近年來，深度分離卷積的出現和發展在影像處理、自然語言處理等領域取得了顯著的進步。深度分離卷透過積將標準卷積運算分解為深度卷積與逐點卷積，大幅減少了計算量和參數量，且同時維持了模型性能。因此，這種技術成為高效輕量化模型的首選，廣泛應用於手機端和嵌入式設備中。許多知名的神經網路模型如MobileNet和EfficientNet等都採用了這種技術以提升其運算效率和性能。
然而，這些深度分離卷積網路在本實驗室開發的CASLab-GPU上的實作效能並不理想。CASLab-GPU為了因應神經網路中大量的卷積運算，設計了一個張量處理單元來加速運算，但其在處理運算模式特殊的深度卷積時效率明顯不佳。
為了解決這一問題，本論文擴充了CASLab-GPU的運算單元，改善了內部資料流。並增加了特殊指令，以支援深度卷積運算。最後優化軟體程式庫以充分利用硬體資源。這些改進顯著提升了CASLab-GPU在深度分離卷積網路上的效能，支持未來CASLab-GPU在輕量化高效神經網路模型的應用。

Depthwise separable convolution is an efficient variation of the standard convolution operation used in convolutional neural networks. By factorizing standard convolution operations into depthwise convolutions and pointwise convolutions, depthwise separable convolutions significantly reduce computational complexity and parameter count while maintaining model performance. Therefore, depthwise separable convolution has become the preferred choice for efficient and lightweight models, widely applied in mobile and embedded devices. Many renowned neural network models, such as Xception[1] and MobileNet[2] apply this technique to enhance computational efficiency and performance.

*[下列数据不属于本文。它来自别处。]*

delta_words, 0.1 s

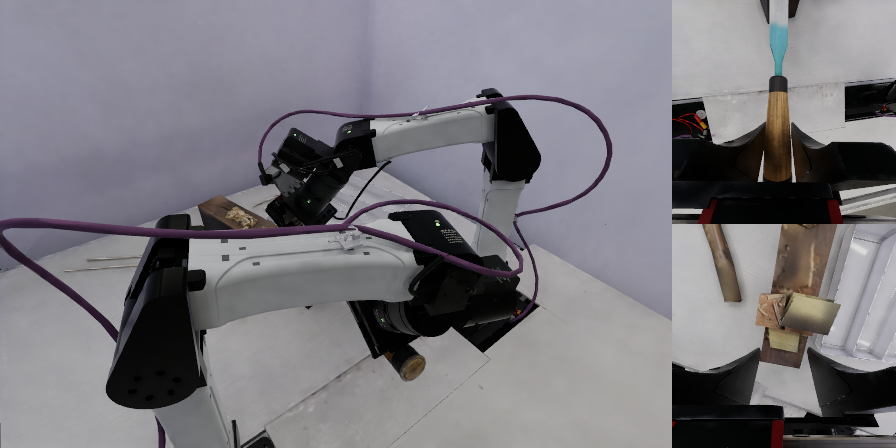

To handle the extensive convolution operations in neural networks, our laboratory developed the CASLab-GPU with a tensor processing unit (TPU). The TPU is primarily composed of systolic arrays, using the Im2col+GEMM method to accelerate standard convolution. However, this method is only suitable for standard convolutions, and the performance of depthwise separable convolutions on the CASLab-GPU has been inefficient.
In this paper, we enhance the CASLab-GPU's support and computational efficiency for depthwise convolutions by improving its TPU architecture and optimizing data transmission methods. Additionally, we added a TPU intrinsic function in the compiler. Finally, we optimized the algorithms in the software library to fully utilize the hardware. These enhancements significantly improve the performance of the CASLab-GPU in executing depthwise separable convolutions.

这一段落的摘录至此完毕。